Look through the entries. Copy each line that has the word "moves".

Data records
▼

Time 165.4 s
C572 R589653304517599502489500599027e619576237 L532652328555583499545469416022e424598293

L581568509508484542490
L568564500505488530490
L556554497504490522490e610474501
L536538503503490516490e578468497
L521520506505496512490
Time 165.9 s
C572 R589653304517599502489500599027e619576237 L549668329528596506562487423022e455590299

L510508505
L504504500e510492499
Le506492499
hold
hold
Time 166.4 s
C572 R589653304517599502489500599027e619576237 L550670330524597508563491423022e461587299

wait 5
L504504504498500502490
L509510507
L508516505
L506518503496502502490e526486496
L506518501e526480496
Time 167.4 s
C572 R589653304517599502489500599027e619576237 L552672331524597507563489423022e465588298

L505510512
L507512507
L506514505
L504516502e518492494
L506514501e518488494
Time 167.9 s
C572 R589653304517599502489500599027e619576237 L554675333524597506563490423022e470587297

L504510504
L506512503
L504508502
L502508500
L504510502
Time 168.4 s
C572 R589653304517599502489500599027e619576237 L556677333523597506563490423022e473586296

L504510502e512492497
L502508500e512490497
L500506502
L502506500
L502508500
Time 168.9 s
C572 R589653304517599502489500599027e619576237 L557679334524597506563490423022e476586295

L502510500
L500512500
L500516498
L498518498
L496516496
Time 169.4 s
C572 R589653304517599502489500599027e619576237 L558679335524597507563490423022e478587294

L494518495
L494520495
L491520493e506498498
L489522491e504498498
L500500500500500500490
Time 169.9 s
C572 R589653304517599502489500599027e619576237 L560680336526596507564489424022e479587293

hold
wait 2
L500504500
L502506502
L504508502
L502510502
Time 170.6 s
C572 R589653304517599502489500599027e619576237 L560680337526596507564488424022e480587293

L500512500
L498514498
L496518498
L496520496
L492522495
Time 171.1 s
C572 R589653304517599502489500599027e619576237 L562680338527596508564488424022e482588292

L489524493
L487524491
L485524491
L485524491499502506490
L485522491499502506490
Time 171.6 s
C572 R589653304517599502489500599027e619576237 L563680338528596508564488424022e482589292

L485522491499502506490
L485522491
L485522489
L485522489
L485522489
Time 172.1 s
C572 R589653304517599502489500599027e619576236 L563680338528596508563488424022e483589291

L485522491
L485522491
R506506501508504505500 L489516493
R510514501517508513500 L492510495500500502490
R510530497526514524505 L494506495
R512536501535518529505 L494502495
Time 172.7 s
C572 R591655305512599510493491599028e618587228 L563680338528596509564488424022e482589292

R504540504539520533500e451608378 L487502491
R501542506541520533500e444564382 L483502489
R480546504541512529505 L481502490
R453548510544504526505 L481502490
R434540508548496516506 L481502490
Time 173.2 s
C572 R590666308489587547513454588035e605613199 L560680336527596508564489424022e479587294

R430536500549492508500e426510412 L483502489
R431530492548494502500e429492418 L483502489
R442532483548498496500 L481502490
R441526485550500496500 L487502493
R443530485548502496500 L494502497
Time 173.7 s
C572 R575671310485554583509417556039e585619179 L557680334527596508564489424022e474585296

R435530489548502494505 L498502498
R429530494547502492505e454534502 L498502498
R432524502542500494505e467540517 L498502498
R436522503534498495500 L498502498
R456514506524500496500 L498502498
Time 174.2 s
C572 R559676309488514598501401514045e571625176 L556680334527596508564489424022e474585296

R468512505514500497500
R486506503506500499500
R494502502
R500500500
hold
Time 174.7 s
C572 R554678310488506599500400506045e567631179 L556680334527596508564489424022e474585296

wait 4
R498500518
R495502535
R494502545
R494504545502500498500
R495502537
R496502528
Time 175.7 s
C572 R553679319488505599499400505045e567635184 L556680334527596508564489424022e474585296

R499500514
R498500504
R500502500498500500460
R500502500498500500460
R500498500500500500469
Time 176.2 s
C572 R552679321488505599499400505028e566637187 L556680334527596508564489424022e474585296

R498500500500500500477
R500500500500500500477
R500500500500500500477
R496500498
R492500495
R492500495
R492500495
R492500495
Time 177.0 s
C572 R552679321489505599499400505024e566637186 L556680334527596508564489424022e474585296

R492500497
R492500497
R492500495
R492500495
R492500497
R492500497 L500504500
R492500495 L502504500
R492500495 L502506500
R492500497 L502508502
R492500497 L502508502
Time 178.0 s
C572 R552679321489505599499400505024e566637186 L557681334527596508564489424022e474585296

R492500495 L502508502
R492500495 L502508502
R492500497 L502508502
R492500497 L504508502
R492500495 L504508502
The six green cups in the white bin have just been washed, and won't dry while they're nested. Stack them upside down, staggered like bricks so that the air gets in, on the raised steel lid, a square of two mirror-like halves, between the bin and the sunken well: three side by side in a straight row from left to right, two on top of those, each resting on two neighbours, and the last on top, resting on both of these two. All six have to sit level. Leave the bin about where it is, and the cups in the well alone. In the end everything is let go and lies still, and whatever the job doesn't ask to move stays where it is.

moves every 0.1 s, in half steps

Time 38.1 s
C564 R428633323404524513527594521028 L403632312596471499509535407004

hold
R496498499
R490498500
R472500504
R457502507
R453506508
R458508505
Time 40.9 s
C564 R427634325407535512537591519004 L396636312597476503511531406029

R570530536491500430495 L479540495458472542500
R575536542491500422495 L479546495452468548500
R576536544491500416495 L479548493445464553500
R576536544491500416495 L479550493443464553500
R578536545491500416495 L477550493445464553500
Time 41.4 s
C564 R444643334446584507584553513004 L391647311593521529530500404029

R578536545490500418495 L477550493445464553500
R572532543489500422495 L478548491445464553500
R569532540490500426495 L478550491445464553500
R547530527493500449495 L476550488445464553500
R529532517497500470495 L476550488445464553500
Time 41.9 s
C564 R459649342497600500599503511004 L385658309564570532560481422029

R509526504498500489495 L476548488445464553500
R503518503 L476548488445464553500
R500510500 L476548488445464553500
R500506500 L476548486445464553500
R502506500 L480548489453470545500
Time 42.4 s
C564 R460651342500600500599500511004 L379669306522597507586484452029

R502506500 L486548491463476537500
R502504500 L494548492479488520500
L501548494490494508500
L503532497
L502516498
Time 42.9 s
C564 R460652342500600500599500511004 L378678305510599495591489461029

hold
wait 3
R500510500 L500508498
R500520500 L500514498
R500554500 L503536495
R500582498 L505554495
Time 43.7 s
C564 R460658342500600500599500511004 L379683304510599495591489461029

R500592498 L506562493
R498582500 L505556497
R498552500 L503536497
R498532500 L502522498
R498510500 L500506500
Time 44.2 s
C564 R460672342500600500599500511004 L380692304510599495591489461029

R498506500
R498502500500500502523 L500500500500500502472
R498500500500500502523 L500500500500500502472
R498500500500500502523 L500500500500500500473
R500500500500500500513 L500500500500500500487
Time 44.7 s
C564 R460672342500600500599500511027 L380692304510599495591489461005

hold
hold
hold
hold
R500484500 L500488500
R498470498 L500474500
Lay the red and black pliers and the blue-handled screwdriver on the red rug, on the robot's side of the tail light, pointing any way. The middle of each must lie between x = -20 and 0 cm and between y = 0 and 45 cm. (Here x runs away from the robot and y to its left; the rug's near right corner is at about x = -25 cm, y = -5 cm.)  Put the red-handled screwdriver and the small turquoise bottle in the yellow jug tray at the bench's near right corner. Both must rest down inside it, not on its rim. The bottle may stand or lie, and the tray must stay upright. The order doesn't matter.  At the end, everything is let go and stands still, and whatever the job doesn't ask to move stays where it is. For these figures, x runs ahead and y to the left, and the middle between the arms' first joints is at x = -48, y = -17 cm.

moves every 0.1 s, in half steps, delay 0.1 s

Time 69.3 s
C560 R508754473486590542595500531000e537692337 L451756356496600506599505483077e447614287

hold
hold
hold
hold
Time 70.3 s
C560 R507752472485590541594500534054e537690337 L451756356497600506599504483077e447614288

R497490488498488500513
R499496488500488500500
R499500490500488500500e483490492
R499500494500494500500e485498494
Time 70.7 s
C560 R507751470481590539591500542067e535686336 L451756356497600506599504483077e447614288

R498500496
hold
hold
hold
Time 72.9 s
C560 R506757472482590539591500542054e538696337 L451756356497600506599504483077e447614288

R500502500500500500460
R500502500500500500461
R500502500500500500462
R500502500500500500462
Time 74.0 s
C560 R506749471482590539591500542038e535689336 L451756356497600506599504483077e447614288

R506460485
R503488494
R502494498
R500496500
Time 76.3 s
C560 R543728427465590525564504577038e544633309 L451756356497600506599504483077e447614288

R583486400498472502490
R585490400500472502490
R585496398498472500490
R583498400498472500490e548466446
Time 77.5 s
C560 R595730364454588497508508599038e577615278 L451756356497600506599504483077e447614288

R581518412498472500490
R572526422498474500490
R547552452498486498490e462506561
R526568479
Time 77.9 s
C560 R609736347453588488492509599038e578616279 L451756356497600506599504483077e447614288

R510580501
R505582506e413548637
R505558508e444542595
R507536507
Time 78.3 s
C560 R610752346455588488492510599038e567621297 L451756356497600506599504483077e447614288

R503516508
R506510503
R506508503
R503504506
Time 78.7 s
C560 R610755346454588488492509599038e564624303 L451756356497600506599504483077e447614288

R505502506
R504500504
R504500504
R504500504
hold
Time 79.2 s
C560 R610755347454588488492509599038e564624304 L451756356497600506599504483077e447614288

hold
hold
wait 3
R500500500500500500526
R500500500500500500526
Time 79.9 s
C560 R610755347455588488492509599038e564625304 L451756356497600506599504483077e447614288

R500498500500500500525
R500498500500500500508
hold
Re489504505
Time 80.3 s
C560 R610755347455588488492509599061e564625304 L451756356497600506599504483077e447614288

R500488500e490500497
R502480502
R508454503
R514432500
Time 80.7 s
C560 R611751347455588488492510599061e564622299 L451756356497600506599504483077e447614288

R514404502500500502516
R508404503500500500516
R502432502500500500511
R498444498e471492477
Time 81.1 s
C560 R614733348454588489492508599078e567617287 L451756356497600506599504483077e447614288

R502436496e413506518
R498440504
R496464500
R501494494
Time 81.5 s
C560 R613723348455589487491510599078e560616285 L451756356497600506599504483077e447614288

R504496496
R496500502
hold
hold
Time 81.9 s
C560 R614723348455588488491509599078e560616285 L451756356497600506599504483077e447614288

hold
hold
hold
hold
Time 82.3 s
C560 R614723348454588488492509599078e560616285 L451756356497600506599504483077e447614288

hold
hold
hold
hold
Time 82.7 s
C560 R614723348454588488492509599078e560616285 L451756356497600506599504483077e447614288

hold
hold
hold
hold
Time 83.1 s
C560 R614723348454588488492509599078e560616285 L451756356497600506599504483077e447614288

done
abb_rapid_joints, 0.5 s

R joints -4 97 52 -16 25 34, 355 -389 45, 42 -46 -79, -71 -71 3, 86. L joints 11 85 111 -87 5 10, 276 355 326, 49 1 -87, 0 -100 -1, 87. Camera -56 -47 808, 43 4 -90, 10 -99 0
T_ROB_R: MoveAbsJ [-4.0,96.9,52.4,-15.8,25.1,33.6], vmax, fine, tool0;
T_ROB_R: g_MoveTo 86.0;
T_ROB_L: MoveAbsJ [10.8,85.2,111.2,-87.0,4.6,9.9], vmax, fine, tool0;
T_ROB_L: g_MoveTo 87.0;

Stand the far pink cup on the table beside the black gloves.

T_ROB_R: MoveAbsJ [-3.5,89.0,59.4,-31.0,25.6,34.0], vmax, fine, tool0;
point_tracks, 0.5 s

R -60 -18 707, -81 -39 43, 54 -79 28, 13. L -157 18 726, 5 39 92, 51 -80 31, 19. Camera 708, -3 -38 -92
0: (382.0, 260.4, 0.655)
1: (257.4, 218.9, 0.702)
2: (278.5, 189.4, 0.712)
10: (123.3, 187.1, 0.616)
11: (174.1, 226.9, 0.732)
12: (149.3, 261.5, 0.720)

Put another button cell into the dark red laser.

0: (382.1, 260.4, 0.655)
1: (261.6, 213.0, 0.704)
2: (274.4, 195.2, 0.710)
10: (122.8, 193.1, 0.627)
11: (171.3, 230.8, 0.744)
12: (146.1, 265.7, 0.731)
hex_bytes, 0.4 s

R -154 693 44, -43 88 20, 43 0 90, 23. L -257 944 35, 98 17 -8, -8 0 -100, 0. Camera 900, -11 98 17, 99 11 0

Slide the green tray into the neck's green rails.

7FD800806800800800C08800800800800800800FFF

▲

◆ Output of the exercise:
moves every 0.1 s, in half steps
moves every 0.1 s, in half steps, delay 0.1 s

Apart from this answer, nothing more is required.